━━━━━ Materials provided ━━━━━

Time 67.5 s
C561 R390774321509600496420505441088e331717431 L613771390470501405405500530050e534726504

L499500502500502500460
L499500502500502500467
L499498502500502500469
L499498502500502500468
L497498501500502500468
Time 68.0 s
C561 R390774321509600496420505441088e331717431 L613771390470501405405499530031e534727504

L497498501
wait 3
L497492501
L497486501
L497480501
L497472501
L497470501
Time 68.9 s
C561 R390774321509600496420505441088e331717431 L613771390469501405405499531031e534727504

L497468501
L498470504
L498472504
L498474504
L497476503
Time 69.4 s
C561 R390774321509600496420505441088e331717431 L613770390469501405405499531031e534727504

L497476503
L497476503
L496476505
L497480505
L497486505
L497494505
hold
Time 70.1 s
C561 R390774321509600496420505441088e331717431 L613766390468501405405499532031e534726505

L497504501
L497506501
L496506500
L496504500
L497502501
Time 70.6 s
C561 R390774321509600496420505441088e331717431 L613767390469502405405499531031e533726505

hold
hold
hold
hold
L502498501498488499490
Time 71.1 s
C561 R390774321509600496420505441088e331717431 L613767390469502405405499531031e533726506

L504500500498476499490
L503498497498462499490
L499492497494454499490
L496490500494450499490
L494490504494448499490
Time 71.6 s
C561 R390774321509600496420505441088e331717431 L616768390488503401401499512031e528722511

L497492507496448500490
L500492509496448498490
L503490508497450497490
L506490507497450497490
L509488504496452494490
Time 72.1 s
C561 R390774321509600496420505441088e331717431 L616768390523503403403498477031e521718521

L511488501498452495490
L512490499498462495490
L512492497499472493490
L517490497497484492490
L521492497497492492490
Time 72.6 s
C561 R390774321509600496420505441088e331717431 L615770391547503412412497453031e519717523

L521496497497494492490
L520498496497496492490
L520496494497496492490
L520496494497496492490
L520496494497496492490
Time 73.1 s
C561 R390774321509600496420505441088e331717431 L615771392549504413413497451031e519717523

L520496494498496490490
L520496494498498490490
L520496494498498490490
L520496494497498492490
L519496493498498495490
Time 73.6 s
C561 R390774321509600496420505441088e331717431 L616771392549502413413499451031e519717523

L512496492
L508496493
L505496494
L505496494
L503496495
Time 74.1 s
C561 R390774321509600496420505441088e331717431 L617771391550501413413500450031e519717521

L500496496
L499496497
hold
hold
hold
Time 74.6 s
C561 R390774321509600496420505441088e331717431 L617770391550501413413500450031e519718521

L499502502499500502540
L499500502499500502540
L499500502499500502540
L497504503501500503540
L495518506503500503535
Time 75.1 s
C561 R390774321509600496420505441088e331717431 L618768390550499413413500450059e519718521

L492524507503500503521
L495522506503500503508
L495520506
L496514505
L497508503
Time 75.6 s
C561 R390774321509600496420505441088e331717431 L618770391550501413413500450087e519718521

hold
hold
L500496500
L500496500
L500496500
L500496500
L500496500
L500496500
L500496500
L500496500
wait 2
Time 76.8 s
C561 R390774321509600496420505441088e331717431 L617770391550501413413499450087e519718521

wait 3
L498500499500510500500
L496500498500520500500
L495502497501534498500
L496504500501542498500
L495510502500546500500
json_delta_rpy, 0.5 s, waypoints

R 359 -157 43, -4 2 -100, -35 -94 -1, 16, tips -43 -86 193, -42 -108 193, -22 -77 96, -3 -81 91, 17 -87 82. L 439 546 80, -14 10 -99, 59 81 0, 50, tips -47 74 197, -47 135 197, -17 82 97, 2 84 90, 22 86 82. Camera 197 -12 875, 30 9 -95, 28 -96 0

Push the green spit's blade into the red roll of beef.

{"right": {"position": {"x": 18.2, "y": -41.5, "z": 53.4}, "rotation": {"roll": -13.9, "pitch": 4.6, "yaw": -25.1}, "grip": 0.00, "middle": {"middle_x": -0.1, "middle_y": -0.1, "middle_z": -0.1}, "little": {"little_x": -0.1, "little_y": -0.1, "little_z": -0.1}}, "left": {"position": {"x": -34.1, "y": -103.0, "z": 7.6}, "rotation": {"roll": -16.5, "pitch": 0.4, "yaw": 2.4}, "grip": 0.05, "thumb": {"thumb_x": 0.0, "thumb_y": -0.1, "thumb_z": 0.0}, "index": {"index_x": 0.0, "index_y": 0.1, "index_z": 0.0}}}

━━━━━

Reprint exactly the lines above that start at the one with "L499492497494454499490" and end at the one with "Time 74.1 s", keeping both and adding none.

L499492497494454499490
L496490500494450499490
L494490504494448499490
Time 71.6 s
C561 R390774321509600496420505441088e331717431 L616768390488503401401499512031e528722511

L497492507496448500490
L500492509496448498490
L503490508497450497490
L506490507497450497490
L509488504496452494490
Time 72.1 s
C561 R390774321509600496420505441088e331717431 L616768390523503403403498477031e521718521

L511488501498452495490
L512490499498462495490
L512492497499472493490
L517490497497484492490
L521492497497492492490
Time 72.6 s
C561 R390774321509600496420505441088e331717431 L615770391547503412412497453031e519717523

L521496497497494492490
L520498496497496492490
L520496494497496492490
L520496494497496492490
L520496494497496492490
Time 73.1 s
C561 R390774321509600496420505441088e331717431 L615771392549504413413497451031e519717523

L520496494498496490490
L520496494498498490490
L520496494498498490490
L520496494497498492490
L519496493498498495490
Time 73.6 s
C561 R390774321509600496420505441088e331717431 L616771392549502413413499451031e519717523

L512496492
L508496493
L505496494
L505496494
L503496495
Time 74.1 s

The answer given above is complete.